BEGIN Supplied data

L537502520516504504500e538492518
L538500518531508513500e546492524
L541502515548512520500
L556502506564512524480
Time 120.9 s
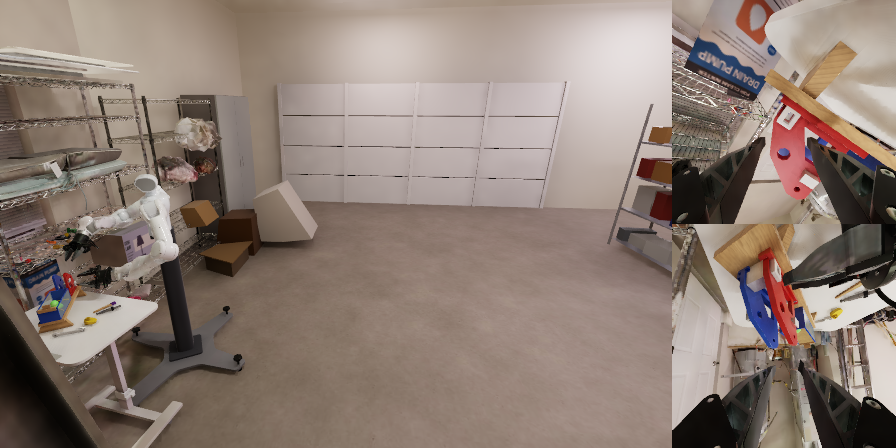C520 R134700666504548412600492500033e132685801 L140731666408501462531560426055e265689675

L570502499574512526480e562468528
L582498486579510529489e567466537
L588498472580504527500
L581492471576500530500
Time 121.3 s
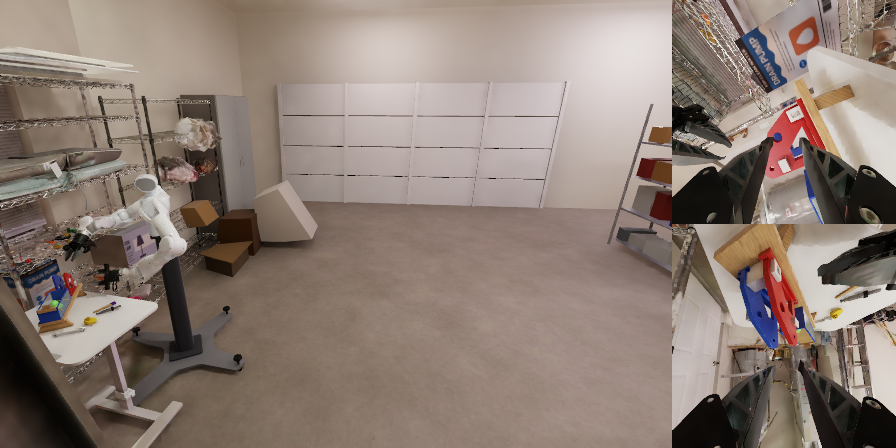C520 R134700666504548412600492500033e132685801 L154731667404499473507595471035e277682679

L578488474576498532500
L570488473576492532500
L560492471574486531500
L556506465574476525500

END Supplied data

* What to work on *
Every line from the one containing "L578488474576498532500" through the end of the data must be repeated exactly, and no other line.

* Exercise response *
L578488474576498532500
L570488473576492532500
L560492471574486531500
L556506465574476525500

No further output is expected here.